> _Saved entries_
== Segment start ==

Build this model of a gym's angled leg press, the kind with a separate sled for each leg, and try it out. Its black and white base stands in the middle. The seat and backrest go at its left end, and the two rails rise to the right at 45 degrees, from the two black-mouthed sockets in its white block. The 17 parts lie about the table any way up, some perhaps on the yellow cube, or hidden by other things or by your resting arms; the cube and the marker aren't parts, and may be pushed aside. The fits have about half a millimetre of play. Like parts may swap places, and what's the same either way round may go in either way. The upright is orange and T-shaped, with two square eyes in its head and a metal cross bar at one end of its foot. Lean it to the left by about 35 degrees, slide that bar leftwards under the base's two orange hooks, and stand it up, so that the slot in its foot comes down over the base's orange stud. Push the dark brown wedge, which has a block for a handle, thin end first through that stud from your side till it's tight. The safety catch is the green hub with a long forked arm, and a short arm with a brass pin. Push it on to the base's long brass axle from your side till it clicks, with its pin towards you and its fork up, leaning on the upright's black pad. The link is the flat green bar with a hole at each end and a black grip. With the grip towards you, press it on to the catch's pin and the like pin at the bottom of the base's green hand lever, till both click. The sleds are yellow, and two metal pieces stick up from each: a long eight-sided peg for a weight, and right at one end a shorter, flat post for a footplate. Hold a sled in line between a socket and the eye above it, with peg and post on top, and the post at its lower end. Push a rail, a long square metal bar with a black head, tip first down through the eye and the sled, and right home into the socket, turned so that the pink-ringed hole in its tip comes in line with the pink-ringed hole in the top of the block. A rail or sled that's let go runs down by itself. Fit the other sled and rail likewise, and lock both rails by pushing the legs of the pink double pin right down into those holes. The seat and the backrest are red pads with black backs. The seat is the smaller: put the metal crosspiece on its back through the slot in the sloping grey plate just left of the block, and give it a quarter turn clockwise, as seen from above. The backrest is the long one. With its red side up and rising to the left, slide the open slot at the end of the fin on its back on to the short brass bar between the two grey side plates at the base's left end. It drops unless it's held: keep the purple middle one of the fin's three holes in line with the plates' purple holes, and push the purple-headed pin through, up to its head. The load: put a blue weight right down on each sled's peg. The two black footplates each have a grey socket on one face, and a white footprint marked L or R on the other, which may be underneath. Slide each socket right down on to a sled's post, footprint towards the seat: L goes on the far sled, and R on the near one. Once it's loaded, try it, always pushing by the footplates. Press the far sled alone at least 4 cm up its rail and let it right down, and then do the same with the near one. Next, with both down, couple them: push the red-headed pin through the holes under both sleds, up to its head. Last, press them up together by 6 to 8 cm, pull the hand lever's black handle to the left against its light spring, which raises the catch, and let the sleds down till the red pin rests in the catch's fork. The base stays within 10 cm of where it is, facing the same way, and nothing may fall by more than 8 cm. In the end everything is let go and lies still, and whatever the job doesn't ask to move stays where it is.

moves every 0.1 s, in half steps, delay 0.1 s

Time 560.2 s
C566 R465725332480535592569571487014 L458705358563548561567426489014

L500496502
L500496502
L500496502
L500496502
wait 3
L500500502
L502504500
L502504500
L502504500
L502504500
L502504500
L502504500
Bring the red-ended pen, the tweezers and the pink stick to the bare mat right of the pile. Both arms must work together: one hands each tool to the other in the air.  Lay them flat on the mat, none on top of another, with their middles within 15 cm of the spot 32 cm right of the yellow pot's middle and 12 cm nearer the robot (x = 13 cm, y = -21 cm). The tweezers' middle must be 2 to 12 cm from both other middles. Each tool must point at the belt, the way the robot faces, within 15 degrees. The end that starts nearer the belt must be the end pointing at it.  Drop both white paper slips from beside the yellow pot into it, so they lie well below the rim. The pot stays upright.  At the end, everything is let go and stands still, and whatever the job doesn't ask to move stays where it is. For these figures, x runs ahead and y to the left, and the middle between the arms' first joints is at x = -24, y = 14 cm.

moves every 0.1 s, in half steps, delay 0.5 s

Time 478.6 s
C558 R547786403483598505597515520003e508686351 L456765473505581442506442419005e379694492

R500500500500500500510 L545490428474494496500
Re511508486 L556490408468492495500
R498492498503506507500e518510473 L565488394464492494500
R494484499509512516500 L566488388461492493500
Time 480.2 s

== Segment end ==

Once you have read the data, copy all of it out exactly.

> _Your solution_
Build this model of a gym's angled leg press, the kind with a separate sled for each leg, and try it out. Its black and white base stands in the middle. The seat and backrest go at its left end, and the two rails rise to the right at 45 degrees, from the two black-mouthed sockets in its white block. The 17 parts lie about the table any way up, some perhaps on the yellow cube, or hidden by other things or by your resting arms; the cube and the marker aren't parts, and may be pushed aside. The fits have about half a millimetre of play. Like parts may swap places, and what's the same either way round may go in either way. The upright is orange and T-shaped, with two square eyes in its head and a metal cross bar at one end of its foot. Lean it to the left by about 35 degrees, slide that bar leftwards under the base's two orange hooks, and stand it up, so that the slot in its foot comes down over the base's orange stud. Push the dark brown wedge, which has a block for a handle, thin end first through that stud from your side till it's tight. The safety catch is the green hub with a long forked arm, and a short arm with a brass pin. Push it on to the base's long brass axle from your side till it clicks, with its pin towards you and its fork up, leaning on the upright's black pad. The link is the flat green bar with a hole at each end and a black grip. With the grip towards you, press it on to the catch's pin and the like pin at the bottom of the base's green hand lever, till both click. The sleds are yellow, and two metal pieces stick up from each: a long eight-sided peg for a weight, and right at one end a shorter, flat post for a footplate. Hold a sled in line between a socket and the eye above it, with peg and post on top, and the post at its lower end. Push a rail, a long square metal bar with a black head, tip first down through the eye and the sled, and right home into the socket, turned so that the pink-ringed hole in its tip comes in line with the pink-ringed hole in the top of the block. A rail or sled that's let go runs down by itself. Fit the other sled and rail likewise, and lock both rails by pushing the legs of the pink double pin right down into those holes. The seat and the backrest are red pads with black backs. The seat is the smaller: put the metal crosspiece on its back through the slot in the sloping grey plate just left of the block, and give it a quarter turn clockwise, as seen from above. The backrest is the long one. With its red side up and rising to the left, slide the open slot at the end of the fin on its back on to the short brass bar between the two grey side plates at the base's left end. It drops unless it's held: keep the purple middle one of the fin's three holes in line with the plates' purple holes, and push the purple-headed pin through, up to its head. The load: put a blue weight right down on each sled's peg. The two black footplates each have a grey socket on one face, and a white footprint marked L or R on the other, which may be underneath. Slide each socket right down on to a sled's post, footprint towards the seat: L goes on the far sled, and R on the near one. Once it's loaded, try it, always pushing by the footplates. Press the far sled alone at least 4 cm up its rail and let it right down, and then do the same with the near one. Next, with both down, couple them: push the red-headed pin through the holes under both sleds, up to its head. Last, press them up together by 6 to 8 cm, pull the hand lever's black handle to the left against its light spring, which raises the catch, and let the sleds down till the red pin rests in the catch's fork. The base stays within 10 cm of where it is, facing the same way, and nothing may fall by more than 8 cm. In the end everything is let go and lies still, and whatever the job doesn't ask to move stays where it is.

moves every 0.1 s, in half steps, delay 0.1 s

Time 560.2 s
C566 R465725332480535592569571487014 L458705358563548561567426489014

L500496502
L500496502
L500496502
L500496502
wait 3
L500500502
L502504500
L502504500
L502504500
L502504500
L502504500
L502504500
Bring the red-ended pen, the tweezers and the pink stick to the bare mat right of the pile. Both arms must work together: one hands each tool to the other in the air.  Lay them flat on the mat, none on top of another, with their middles within 15 cm of the spot 32 cm right of the yellow pot's middle and 12 cm nearer the robot (x = 13 cm, y = -21 cm). The tweezers' middle must be 2 to 12 cm from both other middles. Each tool must point at the belt, the way the robot faces, within 15 degrees. The end that starts nearer the belt must be the end pointing at it.  Drop both white paper slips from beside the yellow pot into it, so they lie well below the rim. The pot stays upright.  At the end, everything is let go and stands still, and whatever the job doesn't ask to move stays where it is. For these figures, x runs ahead and y to the left, and the middle between the arms' first joints is at x = -24, y = 14 cm.

moves every 0.1 s, in half steps, delay 0.5 s

Time 478.6 s
C558 R547786403483598505597515520003e508686351 L456765473505581442506442419005e379694492

R500500500500500500510 L545490428474494496500
Re511508486 L556490408468492495500
R498492498503506507500e518510473 L565488394464492494500
R494484499509512516500 L566488388461492493500
Time 480.2 s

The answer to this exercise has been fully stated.